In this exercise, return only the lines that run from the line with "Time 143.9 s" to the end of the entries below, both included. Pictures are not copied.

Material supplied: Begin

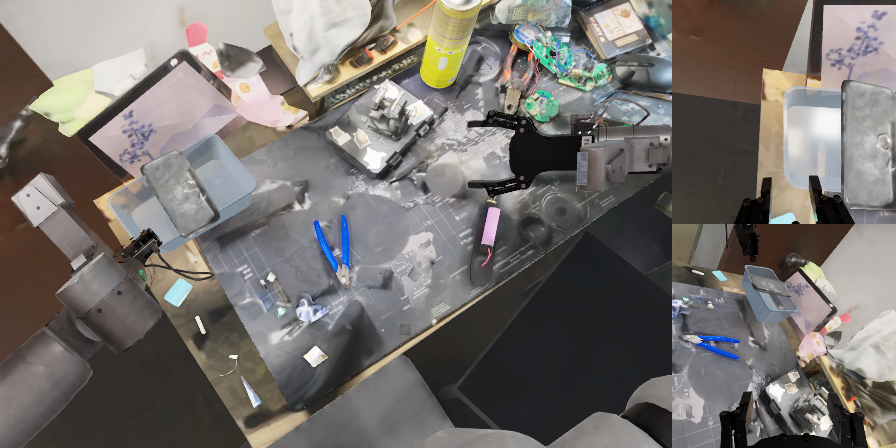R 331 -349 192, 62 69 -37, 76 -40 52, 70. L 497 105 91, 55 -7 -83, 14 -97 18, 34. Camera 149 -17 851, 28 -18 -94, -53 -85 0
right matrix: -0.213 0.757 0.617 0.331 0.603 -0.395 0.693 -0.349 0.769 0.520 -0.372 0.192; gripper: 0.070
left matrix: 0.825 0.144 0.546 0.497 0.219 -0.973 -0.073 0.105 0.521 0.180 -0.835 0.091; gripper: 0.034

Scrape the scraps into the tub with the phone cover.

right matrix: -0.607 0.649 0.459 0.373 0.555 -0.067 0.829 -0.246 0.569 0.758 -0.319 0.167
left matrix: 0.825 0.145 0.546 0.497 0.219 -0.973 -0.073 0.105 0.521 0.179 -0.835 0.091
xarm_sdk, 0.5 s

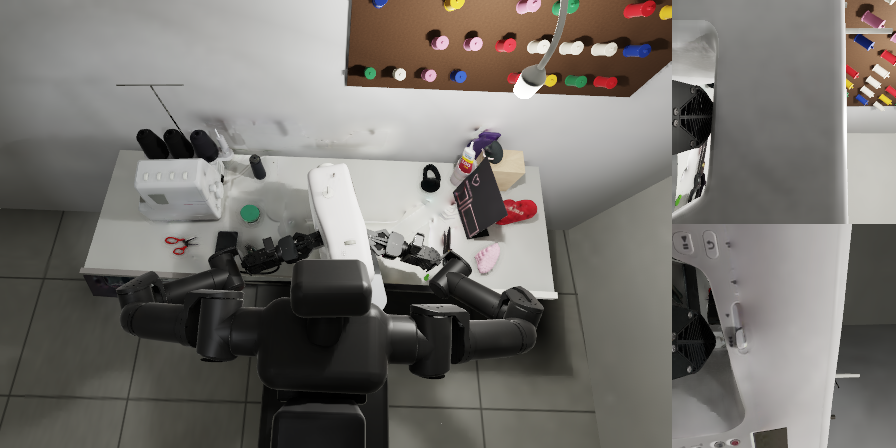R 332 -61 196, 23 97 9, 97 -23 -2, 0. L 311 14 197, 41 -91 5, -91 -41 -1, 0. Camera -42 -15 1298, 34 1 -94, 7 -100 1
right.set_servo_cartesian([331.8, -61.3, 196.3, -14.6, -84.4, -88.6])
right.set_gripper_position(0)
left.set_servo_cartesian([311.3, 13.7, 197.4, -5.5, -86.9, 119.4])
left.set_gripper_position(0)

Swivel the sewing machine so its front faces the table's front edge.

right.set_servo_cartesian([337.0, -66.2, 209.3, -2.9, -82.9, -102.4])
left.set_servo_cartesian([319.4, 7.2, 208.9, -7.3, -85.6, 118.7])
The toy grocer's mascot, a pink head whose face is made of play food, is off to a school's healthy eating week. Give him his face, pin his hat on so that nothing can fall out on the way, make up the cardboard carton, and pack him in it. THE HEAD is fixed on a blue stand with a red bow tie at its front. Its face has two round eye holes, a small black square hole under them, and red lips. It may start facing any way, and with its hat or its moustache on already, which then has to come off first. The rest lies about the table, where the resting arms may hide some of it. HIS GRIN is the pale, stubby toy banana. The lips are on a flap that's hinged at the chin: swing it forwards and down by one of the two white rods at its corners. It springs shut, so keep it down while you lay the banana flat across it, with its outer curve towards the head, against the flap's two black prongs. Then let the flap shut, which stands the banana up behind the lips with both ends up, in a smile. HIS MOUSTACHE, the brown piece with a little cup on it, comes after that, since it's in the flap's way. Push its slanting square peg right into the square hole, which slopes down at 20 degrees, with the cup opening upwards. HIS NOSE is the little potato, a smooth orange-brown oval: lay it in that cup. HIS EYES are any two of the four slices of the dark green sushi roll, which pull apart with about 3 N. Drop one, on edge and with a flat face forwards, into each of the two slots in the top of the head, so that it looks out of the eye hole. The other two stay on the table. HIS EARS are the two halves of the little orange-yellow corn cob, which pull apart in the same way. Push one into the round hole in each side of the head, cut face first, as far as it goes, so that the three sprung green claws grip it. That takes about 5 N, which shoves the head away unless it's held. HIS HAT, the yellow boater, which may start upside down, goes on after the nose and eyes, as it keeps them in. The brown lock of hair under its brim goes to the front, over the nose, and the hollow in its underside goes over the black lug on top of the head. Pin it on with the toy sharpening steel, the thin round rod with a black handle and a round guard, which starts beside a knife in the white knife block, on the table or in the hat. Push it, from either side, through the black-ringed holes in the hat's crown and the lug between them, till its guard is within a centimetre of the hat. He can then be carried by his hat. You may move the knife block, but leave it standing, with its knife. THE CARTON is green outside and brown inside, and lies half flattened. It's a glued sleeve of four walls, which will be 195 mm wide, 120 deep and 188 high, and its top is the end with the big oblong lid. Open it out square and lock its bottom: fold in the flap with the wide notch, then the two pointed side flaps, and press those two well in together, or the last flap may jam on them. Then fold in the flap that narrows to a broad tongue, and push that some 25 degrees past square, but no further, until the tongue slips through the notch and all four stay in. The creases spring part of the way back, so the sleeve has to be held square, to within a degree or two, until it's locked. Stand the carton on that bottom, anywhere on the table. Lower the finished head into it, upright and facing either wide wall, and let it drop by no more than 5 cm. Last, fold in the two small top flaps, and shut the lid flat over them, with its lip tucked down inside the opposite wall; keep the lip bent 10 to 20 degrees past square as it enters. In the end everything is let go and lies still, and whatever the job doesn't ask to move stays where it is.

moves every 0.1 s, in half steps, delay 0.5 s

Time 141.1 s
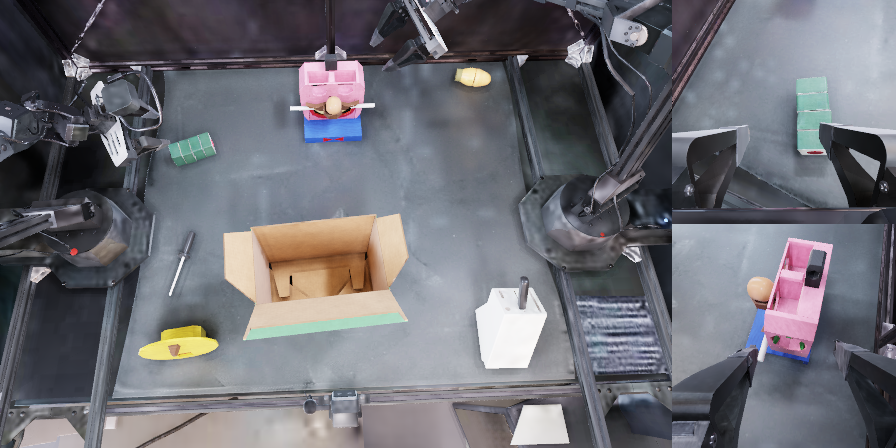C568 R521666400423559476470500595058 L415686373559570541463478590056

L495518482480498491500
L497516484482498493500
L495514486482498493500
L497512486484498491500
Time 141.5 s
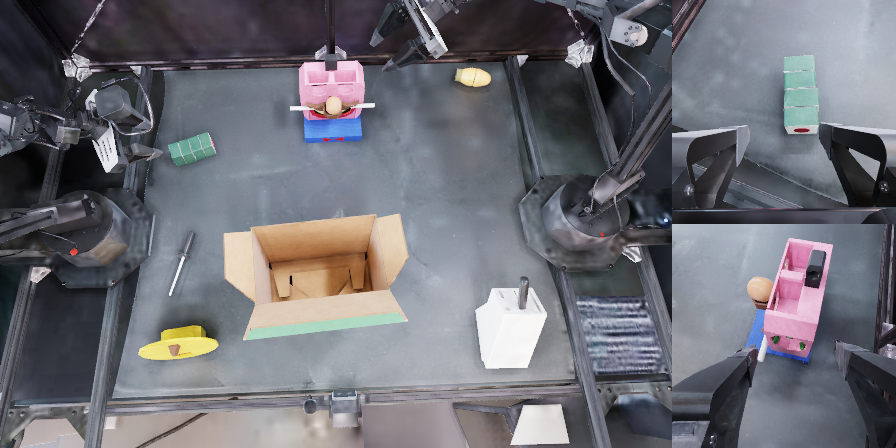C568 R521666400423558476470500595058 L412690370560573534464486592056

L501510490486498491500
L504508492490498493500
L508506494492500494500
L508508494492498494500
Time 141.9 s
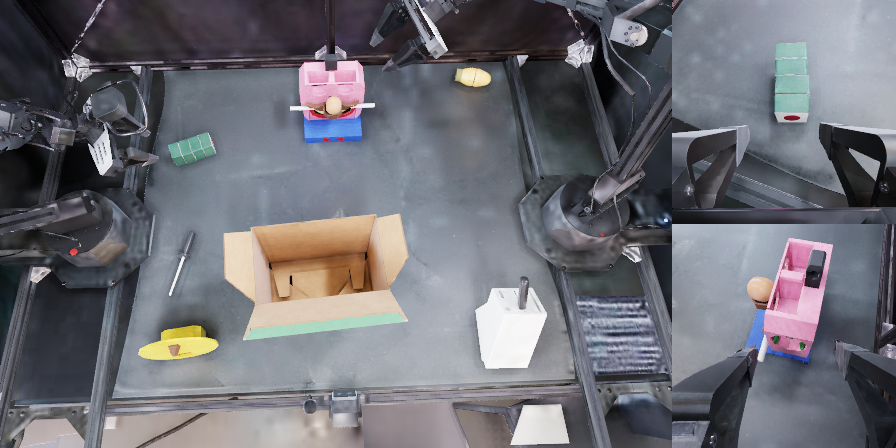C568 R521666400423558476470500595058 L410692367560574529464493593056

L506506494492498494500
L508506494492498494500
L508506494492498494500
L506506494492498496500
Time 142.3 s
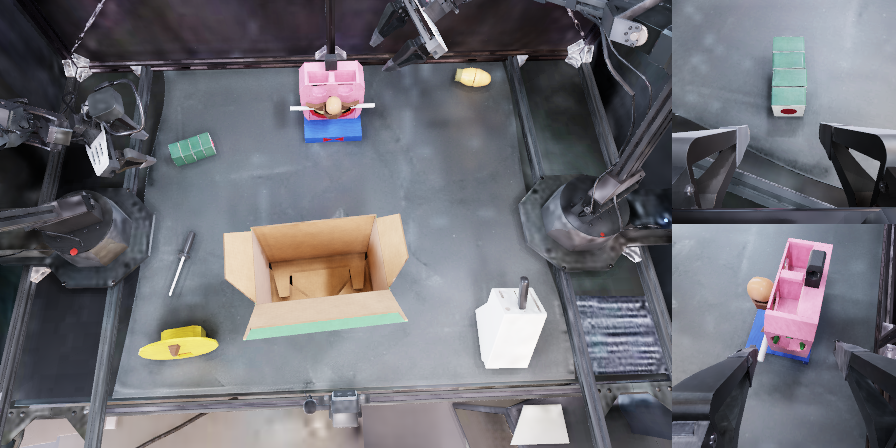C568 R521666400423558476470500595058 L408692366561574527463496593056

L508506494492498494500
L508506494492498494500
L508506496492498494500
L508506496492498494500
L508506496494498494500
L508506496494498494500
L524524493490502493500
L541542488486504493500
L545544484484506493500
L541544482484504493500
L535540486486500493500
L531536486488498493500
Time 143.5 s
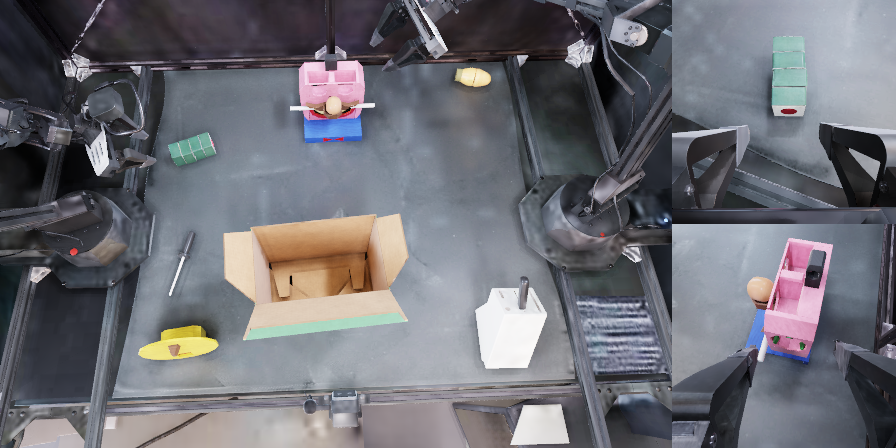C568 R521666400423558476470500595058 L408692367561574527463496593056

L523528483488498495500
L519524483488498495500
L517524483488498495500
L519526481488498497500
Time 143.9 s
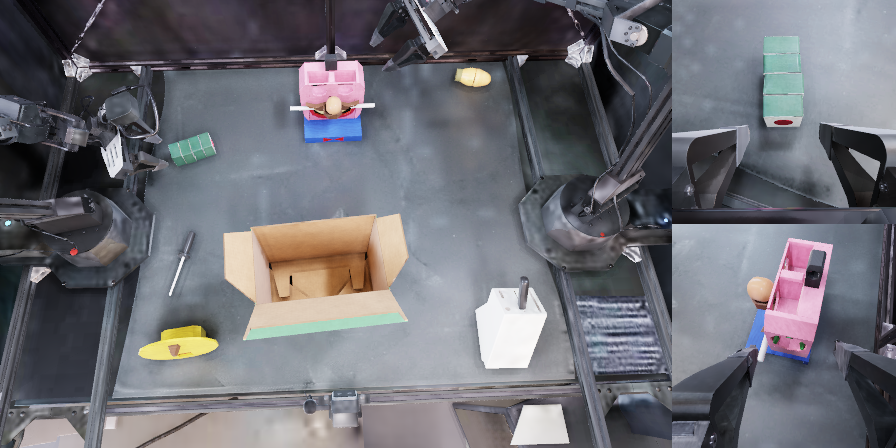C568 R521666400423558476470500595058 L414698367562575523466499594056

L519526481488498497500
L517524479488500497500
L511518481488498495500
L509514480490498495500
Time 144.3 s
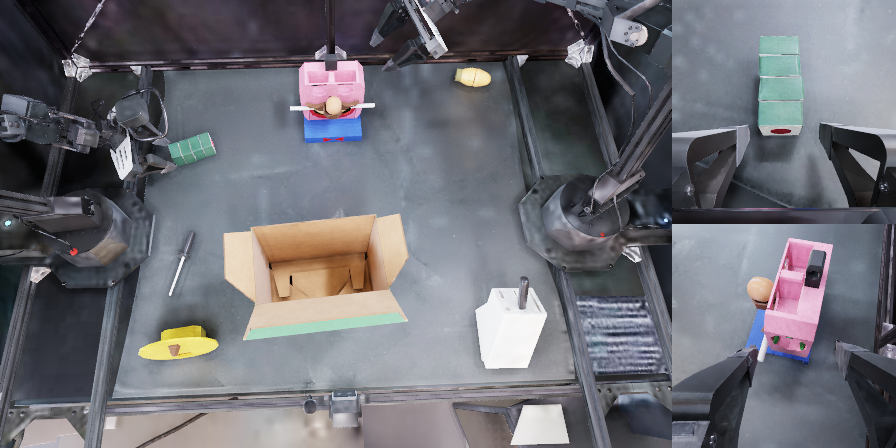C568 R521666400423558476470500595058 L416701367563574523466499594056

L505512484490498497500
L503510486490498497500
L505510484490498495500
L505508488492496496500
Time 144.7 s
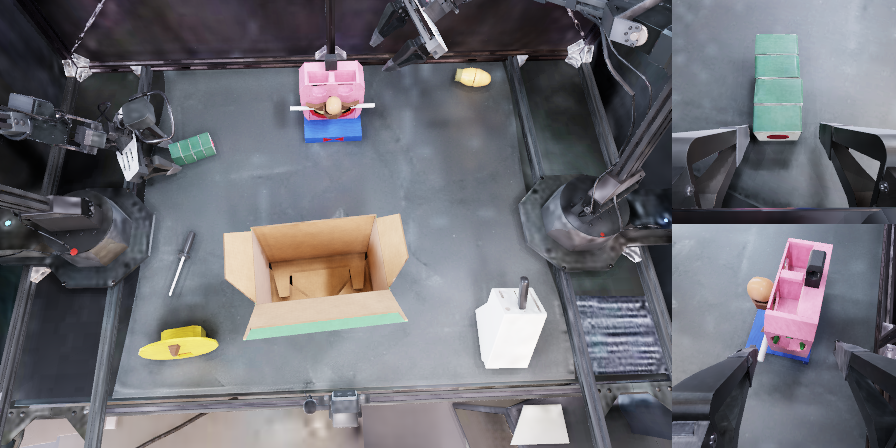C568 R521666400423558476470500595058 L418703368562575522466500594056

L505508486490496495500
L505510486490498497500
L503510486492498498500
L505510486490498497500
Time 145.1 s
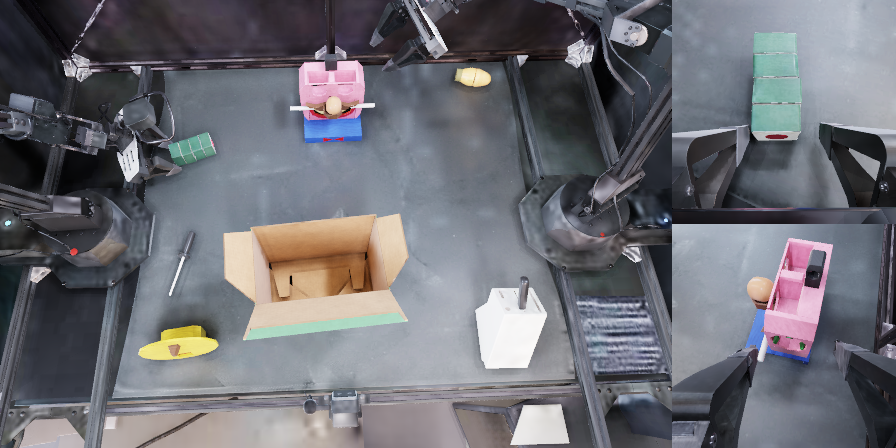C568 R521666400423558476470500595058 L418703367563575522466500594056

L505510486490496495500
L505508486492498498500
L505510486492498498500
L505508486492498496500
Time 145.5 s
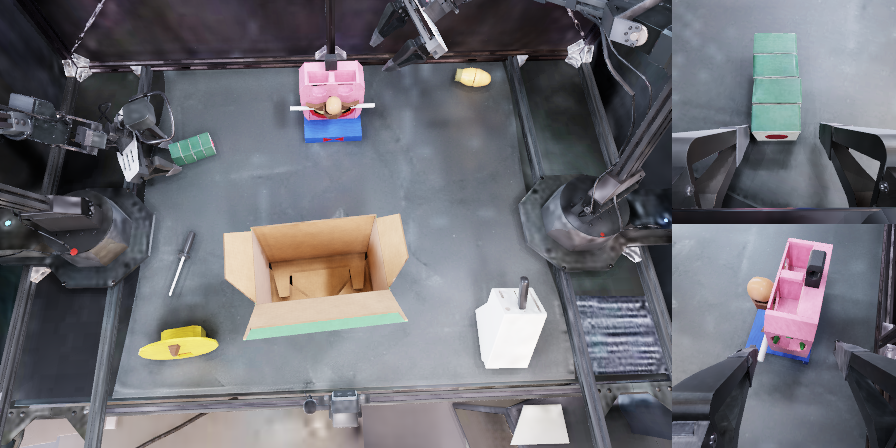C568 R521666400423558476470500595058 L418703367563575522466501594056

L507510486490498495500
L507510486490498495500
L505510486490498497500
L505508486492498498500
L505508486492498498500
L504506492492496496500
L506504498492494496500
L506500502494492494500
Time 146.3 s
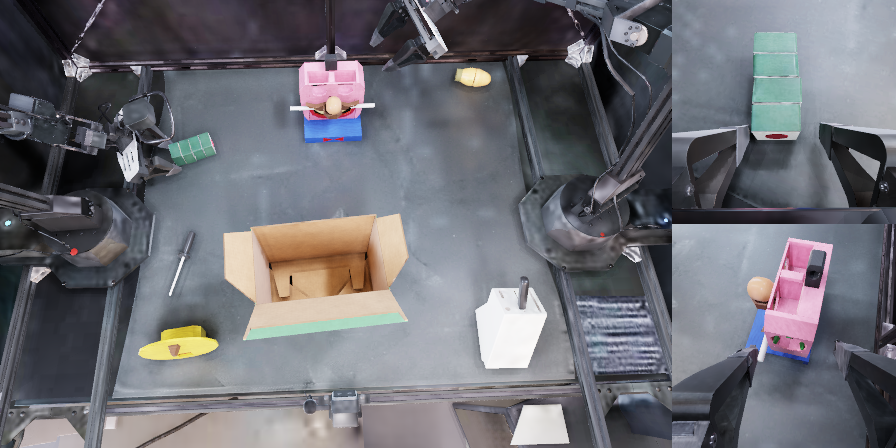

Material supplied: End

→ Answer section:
Time 143.9 s
C568 R521666400423558476470500595058 L414698367562575523466499594056

L519526481488498497500
L517524479488500497500
L511518481488498495500
L509514480490498495500
Time 144.3 s
C568 R521666400423558476470500595058 L416701367563574523466499594056

L505512484490498497500
L503510486490498497500
L505510484490498495500
L505508488492496496500
Time 144.7 s
C568 R521666400423558476470500595058 L418703368562575522466500594056

L505508486490496495500
L505510486490498497500
L503510486492498498500
L505510486490498497500
Time 145.1 s
C568 R521666400423558476470500595058 L418703367563575522466500594056

L505510486490496495500
L505508486492498498500
L505510486492498498500
L505508486492498496500
Time 145.5 s
C568 R521666400423558476470500595058 L418703367563575522466501594056

L507510486490498495500
L507510486490498495500
L505510486490498497500
L505508486492498498500
L505508486492498498500
L504506492492496496500
L506504498492494496500
L506500502494492494500
Time 146.3 s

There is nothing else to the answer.